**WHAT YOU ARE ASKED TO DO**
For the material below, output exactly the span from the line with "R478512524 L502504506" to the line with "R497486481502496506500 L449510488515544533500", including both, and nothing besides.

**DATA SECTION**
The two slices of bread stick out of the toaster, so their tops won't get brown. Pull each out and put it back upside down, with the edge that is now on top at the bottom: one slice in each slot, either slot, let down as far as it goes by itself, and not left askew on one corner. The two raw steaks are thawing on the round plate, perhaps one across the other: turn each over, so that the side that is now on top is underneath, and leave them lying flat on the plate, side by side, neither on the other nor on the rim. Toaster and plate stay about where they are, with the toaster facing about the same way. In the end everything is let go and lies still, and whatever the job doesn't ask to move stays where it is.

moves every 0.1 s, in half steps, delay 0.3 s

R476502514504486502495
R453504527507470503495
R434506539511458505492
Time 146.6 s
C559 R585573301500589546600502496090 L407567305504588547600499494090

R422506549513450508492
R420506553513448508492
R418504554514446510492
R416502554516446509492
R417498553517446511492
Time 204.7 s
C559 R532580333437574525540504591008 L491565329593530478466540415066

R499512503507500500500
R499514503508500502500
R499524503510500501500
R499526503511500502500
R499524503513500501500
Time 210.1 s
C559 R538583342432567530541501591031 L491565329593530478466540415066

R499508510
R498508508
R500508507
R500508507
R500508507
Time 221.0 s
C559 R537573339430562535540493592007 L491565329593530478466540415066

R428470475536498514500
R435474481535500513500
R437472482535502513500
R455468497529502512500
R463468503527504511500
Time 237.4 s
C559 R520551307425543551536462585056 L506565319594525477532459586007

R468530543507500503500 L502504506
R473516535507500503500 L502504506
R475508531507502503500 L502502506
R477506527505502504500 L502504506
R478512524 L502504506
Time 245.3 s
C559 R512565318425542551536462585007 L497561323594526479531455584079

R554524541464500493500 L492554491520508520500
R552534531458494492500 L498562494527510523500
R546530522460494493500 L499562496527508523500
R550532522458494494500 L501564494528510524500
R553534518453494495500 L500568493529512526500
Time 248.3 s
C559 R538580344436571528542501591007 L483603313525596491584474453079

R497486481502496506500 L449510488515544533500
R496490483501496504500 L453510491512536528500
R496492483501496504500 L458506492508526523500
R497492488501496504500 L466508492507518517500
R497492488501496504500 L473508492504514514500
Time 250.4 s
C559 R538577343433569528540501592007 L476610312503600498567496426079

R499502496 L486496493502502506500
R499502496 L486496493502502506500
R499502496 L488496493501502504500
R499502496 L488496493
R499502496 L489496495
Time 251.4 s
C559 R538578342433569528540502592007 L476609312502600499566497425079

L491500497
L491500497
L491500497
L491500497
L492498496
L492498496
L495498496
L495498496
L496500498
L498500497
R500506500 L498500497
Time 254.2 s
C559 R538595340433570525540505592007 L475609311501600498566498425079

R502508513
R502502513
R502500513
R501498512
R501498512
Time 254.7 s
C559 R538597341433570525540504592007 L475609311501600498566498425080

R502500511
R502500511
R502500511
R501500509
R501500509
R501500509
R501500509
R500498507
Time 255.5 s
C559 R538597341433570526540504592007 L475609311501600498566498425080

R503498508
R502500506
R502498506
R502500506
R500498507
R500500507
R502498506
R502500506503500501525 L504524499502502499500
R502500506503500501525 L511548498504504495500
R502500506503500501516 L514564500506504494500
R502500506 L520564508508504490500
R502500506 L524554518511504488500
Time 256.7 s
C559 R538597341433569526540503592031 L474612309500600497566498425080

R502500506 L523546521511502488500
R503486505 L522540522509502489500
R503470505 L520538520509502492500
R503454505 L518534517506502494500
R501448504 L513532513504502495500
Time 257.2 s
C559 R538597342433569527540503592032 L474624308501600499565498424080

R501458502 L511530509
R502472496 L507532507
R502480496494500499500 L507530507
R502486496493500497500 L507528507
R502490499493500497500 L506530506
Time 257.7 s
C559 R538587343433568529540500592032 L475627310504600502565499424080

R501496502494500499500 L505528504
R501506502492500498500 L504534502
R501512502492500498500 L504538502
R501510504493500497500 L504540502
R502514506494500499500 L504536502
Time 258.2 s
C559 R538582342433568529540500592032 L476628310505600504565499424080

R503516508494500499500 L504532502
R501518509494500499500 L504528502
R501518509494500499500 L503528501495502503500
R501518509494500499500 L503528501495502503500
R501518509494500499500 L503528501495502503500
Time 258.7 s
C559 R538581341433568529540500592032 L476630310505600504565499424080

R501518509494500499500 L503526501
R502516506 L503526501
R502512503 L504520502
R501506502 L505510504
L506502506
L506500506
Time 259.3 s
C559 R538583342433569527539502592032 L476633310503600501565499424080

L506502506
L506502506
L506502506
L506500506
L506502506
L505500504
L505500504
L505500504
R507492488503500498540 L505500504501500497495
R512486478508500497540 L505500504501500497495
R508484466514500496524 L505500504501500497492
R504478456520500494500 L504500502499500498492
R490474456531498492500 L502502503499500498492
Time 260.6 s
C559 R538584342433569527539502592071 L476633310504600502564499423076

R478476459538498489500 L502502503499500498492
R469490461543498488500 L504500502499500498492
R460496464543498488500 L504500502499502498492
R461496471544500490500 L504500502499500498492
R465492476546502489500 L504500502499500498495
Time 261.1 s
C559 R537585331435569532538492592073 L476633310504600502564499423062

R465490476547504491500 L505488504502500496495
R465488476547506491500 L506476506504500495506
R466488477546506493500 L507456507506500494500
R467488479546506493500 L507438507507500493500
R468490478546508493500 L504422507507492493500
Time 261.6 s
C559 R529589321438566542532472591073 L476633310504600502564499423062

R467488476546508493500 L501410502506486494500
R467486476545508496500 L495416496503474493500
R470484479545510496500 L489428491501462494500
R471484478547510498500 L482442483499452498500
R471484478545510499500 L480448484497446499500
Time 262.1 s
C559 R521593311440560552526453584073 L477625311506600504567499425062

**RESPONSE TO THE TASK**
R478512524 L502504506
Time 245.3 s
C559 R512565318425542551536462585007 L497561323594526479531455584079

R554524541464500493500 L492554491520508520500
R552534531458494492500 L498562494527510523500
R546530522460494493500 L499562496527508523500
R550532522458494494500 L501564494528510524500
R553534518453494495500 L500568493529512526500
Time 248.3 s
C559 R538580344436571528542501591007 L483603313525596491584474453079

R497486481502496506500 L449510488515544533500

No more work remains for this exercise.